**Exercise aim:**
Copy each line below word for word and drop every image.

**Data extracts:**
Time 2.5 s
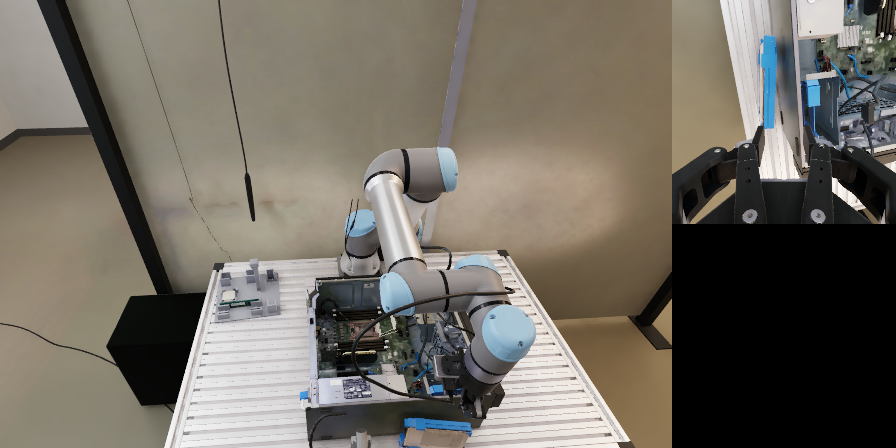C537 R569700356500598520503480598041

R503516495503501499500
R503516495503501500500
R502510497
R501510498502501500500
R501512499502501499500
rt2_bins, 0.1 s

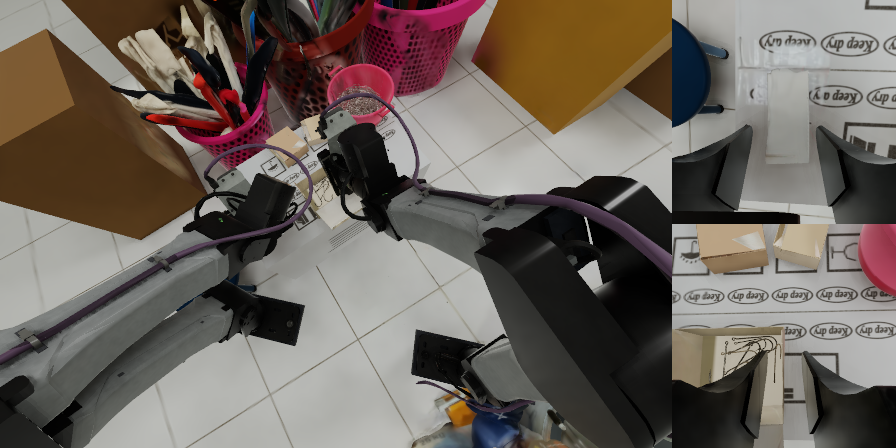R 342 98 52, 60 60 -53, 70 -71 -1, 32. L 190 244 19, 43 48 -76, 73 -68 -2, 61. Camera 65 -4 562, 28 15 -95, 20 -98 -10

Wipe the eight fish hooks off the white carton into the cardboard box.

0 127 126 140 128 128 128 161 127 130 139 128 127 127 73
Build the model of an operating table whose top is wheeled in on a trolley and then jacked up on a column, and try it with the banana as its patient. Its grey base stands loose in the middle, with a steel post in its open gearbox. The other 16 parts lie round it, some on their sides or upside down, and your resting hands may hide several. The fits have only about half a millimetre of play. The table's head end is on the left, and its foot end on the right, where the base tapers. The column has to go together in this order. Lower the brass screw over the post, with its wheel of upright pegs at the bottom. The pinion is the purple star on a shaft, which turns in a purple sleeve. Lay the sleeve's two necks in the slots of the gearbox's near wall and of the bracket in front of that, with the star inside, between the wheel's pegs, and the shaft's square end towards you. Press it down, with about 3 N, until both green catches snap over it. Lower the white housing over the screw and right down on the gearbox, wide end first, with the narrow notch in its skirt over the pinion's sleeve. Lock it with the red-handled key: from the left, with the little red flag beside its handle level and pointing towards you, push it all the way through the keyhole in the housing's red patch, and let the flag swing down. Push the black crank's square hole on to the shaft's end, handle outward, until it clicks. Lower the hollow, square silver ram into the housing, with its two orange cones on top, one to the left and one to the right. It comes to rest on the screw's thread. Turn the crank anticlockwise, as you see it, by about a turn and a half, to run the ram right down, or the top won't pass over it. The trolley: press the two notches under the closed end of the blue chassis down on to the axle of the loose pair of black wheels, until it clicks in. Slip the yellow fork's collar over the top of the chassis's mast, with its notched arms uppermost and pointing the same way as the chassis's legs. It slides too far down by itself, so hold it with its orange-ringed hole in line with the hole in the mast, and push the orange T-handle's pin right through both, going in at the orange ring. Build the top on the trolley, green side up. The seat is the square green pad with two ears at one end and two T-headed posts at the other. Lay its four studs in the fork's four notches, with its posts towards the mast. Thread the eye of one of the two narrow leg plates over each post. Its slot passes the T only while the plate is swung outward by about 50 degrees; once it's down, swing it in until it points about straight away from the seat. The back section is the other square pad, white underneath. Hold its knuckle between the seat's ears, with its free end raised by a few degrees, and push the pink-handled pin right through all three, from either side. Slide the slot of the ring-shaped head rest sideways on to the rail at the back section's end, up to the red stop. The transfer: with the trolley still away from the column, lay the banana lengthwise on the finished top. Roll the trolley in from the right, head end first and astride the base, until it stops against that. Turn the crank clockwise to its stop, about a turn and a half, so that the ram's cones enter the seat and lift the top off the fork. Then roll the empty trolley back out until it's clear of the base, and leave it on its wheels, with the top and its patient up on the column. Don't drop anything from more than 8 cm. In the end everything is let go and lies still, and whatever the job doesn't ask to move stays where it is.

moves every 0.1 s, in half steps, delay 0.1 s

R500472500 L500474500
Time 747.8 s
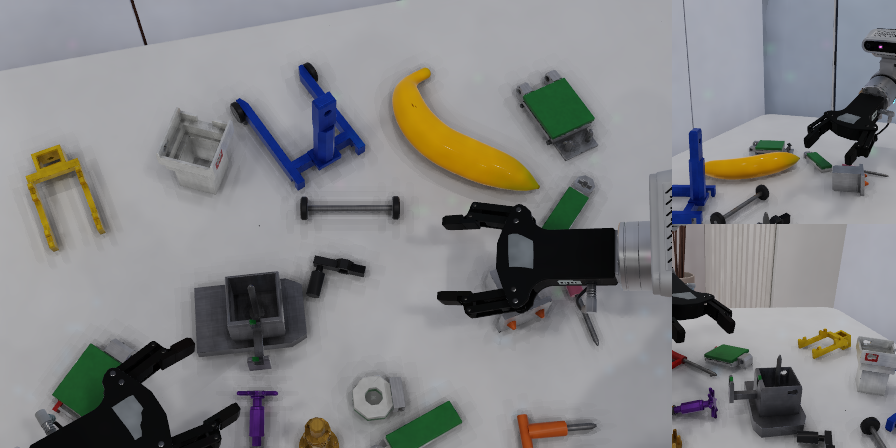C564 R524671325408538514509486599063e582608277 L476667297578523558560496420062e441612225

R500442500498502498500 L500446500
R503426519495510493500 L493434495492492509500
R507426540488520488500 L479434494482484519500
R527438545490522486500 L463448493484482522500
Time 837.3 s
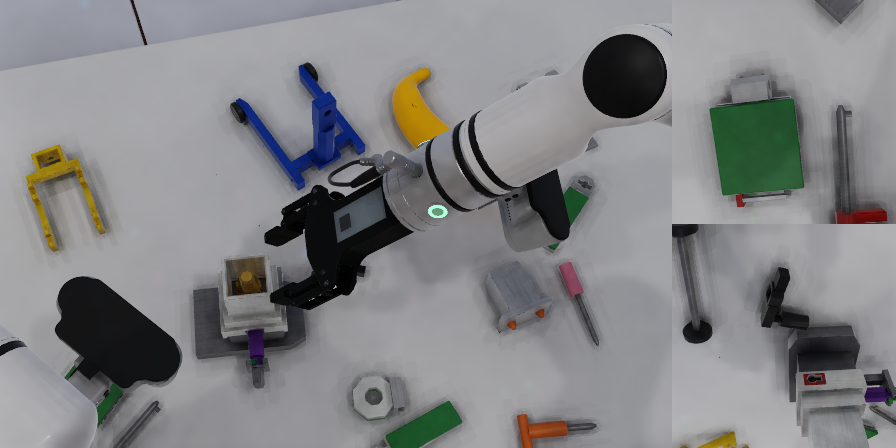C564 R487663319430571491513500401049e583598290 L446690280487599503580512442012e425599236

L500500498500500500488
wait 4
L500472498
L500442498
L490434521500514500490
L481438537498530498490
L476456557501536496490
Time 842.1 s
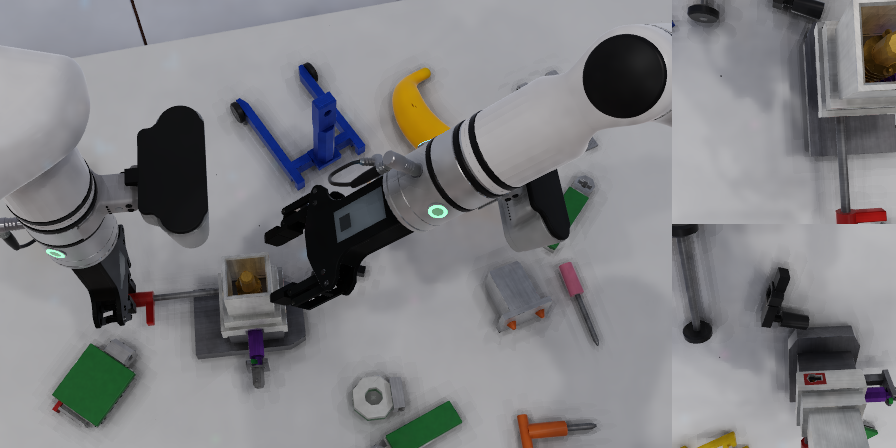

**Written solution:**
Time 2.5 s
C537 R569700356500598520503480598041

R503516495503501499500
R503516495503501500500
R502510497
R501510498502501500500
R501512499502501499500
rt2_bins, 0.1 s

R 342 98 52, 60 60 -53, 70 -71 -1, 32. L 190 244 19, 43 48 -76, 73 -68 -2, 61. Camera 65 -4 562, 28 15 -95, 20 -98 -10

Wipe the eight fish hooks off the white carton into the cardboard box.

0 127 126 140 128 128 128 161 127 130 139 128 127 127 73
Build the model of an operating table whose top is wheeled in on a trolley and then jacked up on a column, and try it with the banana as its patient. Its grey base stands loose in the middle, with a steel post in its open gearbox. The other 16 parts lie round it, some on their sides or upside down, and your resting hands may hide several. The fits have only about half a millimetre of play. The table's head end is on the left, and its foot end on the right, where the base tapers. The column has to go together in this order. Lower the brass screw over the post, with its wheel of upright pegs at the bottom. The pinion is the purple star on a shaft, which turns in a purple sleeve. Lay the sleeve's two necks in the slots of the gearbox's near wall and of the bracket in front of that, with the star inside, between the wheel's pegs, and the shaft's square end towards you. Press it down, with about 3 N, until both green catches snap over it. Lower the white housing over the screw and right down on the gearbox, wide end first, with the narrow notch in its skirt over the pinion's sleeve. Lock it with the red-handled key: from the left, with the little red flag beside its handle level and pointing towards you, push it all the way through the keyhole in the housing's red patch, and let the flag swing down. Push the black crank's square hole on to the shaft's end, handle outward, until it clicks. Lower the hollow, square silver ram into the housing, with its two orange cones on top, one to the left and one to the right. It comes to rest on the screw's thread. Turn the crank anticlockwise, as you see it, by about a turn and a half, to run the ram right down, or the top won't pass over it. The trolley: press the two notches under the closed end of the blue chassis down on to the axle of the loose pair of black wheels, until it clicks in. Slip the yellow fork's collar over the top of the chassis's mast, with its notched arms uppermost and pointing the same way as the chassis's legs. It slides too far down by itself, so hold it with its orange-ringed hole in line with the hole in the mast, and push the orange T-handle's pin right through both, going in at the orange ring. Build the top on the trolley, green side up. The seat is the square green pad with two ears at one end and two T-headed posts at the other. Lay its four studs in the fork's four notches, with its posts towards the mast. Thread the eye of one of the two narrow leg plates over each post. Its slot passes the T only while the plate is swung outward by about 50 degrees; once it's down, swing it in until it points about straight away from the seat. The back section is the other square pad, white underneath. Hold its knuckle between the seat's ears, with its free end raised by a few degrees, and push the pink-handled pin right through all three, from either side. Slide the slot of the ring-shaped head rest sideways on to the rail at the back section's end, up to the red stop. The transfer: with the trolley still away from the column, lay the banana lengthwise on the finished top. Roll the trolley in from the right, head end first and astride the base, until it stops against that. Turn the crank clockwise to its stop, about a turn and a half, so that the ram's cones enter the seat and lift the top off the fork. Then roll the empty trolley back out until it's clear of the base, and leave it on its wheels, with the top and its patient up on the column. Don't drop anything from more than 8 cm. In the end everything is let go and lies still, and whatever the job doesn't ask to move stays where it is.

moves every 0.1 s, in half steps, delay 0.1 s

R500472500 L500474500
Time 747.8 s
C564 R524671325408538514509486599063e582608277 L476667297578523558560496420062e441612225

R500442500498502498500 L500446500
R503426519495510493500 L493434495492492509500
R507426540488520488500 L479434494482484519500
R527438545490522486500 L463448493484482522500
Time 837.3 s
C564 R487663319430571491513500401049e583598290 L446690280487599503580512442012e425599236

L500500498500500500488
wait 4
L500472498
L500442498
L490434521500514500490
L481438537498530498490
L476456557501536496490
Time 842.1 s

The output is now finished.